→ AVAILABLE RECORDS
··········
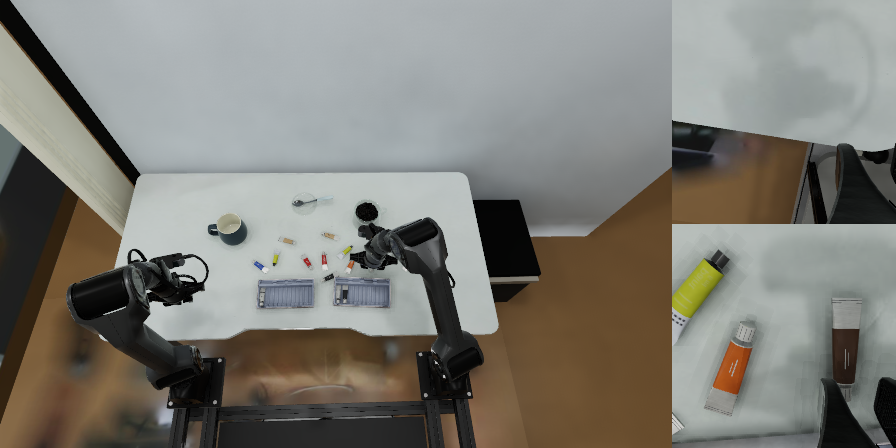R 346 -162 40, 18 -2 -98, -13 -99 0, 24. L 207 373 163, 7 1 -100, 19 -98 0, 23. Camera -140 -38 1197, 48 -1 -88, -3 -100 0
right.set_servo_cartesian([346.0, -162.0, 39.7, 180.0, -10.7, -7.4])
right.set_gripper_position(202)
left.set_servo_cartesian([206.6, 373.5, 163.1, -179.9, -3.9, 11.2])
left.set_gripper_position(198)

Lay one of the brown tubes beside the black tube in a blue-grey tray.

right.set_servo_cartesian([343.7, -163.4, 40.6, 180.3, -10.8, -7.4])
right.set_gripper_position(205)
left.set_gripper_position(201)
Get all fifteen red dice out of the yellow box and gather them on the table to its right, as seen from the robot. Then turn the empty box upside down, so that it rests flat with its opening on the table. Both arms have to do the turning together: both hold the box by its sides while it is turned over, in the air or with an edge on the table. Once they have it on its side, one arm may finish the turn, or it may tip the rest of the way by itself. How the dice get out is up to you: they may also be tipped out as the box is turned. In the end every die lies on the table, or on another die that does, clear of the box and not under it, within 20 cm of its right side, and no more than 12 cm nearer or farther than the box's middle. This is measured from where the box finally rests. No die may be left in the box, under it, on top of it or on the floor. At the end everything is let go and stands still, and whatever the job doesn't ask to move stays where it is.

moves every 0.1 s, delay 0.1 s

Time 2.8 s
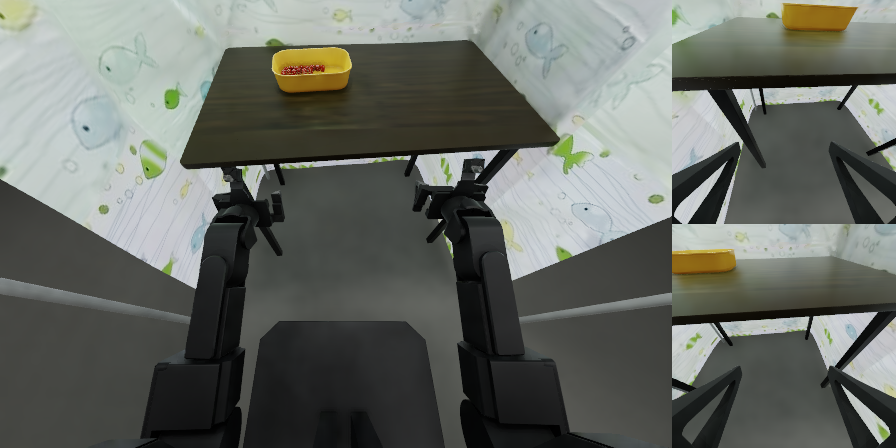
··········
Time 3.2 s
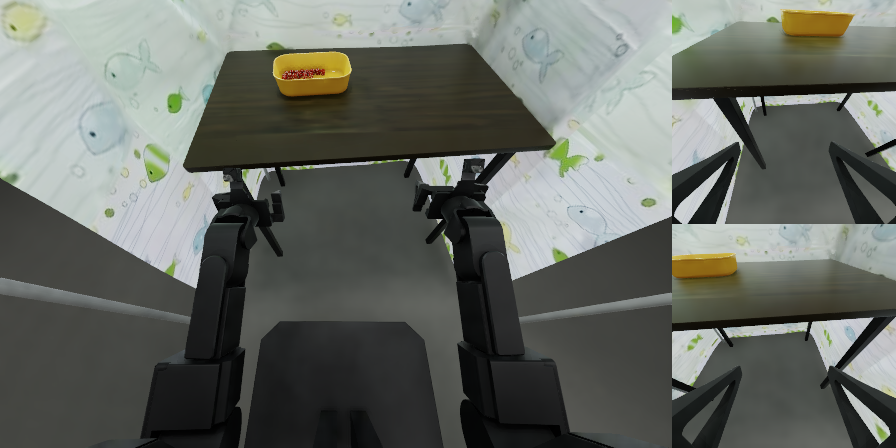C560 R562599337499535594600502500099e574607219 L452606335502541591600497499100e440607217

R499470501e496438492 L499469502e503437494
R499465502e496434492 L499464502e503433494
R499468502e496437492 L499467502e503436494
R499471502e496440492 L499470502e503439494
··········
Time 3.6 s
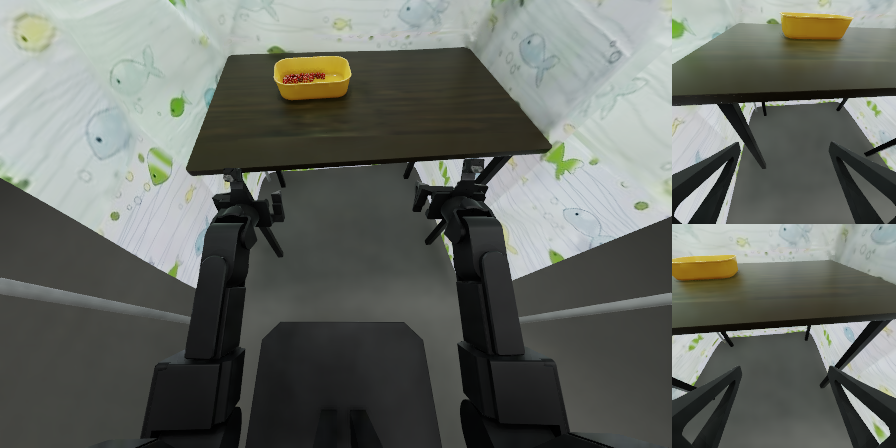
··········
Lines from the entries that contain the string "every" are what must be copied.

Get all fifteen red dice out of the yellow box and gather them on the table to its right, as seen from the robot. Then turn the empty box upside down, so that it rests flat with its opening on the table. Both arms have to do the turning together: both hold the box by its sides while it is turned over, in the air or with an edge on the table. Once they have it on its side, one arm may finish the turn, or it may tip the rest of the way by itself. How the dice get out is up to you: they may also be tipped out as the box is turned. In the end every die lies on the table, or on another die that does, clear of the box and not under it, within 20 cm of its right side, and no more than 12 cm nearer or farther than the box's middle. This is measured from where the box finally rests. No die may be left in the box, under it, on top of it or on the floor. At the end everything is let go and stands still, and whatever the job doesn't ask to move stays where it is.
moves every 0.1 s, delay 0.1 s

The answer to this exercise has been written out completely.